La avalancha de préstamos hipotecarios permitió que las familias accedieran a montos de crédito jamás soñados e incluso con la posibilidad de poder tomar más dinero para otros gastos. Así muchas personas hasta compraron más de una casa, encararon proyectos como viajes internacionales o la compra de autos que estaban fuera de su alcance. Nadie parecía preocuparse si toda esta gente podría devolver estos créditos en el futuro. Algo similar ocurrió con los préstamos corporativos, muchas empresas se embarcaron en gastos, proyectos e inversiones faraónicas.

Claro que todo esto fue posible por el andamiaje de regulaciones no tan estrictas que soslayaban estas prácticas y sus posibles consecuencias.

Como la historia siempre mostró, los ciclos de altas especulaciones terminan estallando y New Century fue la primera señal aquel 8 de febrero. Luego, el paso del tiempo se encargó de develar que esas hipotecas subprime eran sólo la mecha de una bomba mucho mayor, potenciada con proporciones históricas y obscenas de deuda. New Century tenía 7.200 empleados y una capitalización bursátil de u$s 1.750 millones (sus ingresos netos se ubicaban en los u$s 500 millones).

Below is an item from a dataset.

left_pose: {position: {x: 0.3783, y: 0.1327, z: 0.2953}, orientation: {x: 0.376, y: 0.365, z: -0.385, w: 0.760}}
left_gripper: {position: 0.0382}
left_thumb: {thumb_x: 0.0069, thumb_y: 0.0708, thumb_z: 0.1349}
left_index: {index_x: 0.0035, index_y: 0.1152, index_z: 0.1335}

El 14 de marzo de 2007, el día después que la Bolsa de Nueva York retiró de su lista de cotizantes a New Century Financial Corporation, el valor de capitalización de mercado de sus acciones fue inferior a u$s 55 millones. Aún con la anestesia de la euforia muchos creyeron que era un problema aislado. Pero en realidad era el principio del fin. Estallaba el boom de las subprime y con ellas comenzaba el derrumbe del sistema bancario y financiero en EE.UU. con su correlato internacional.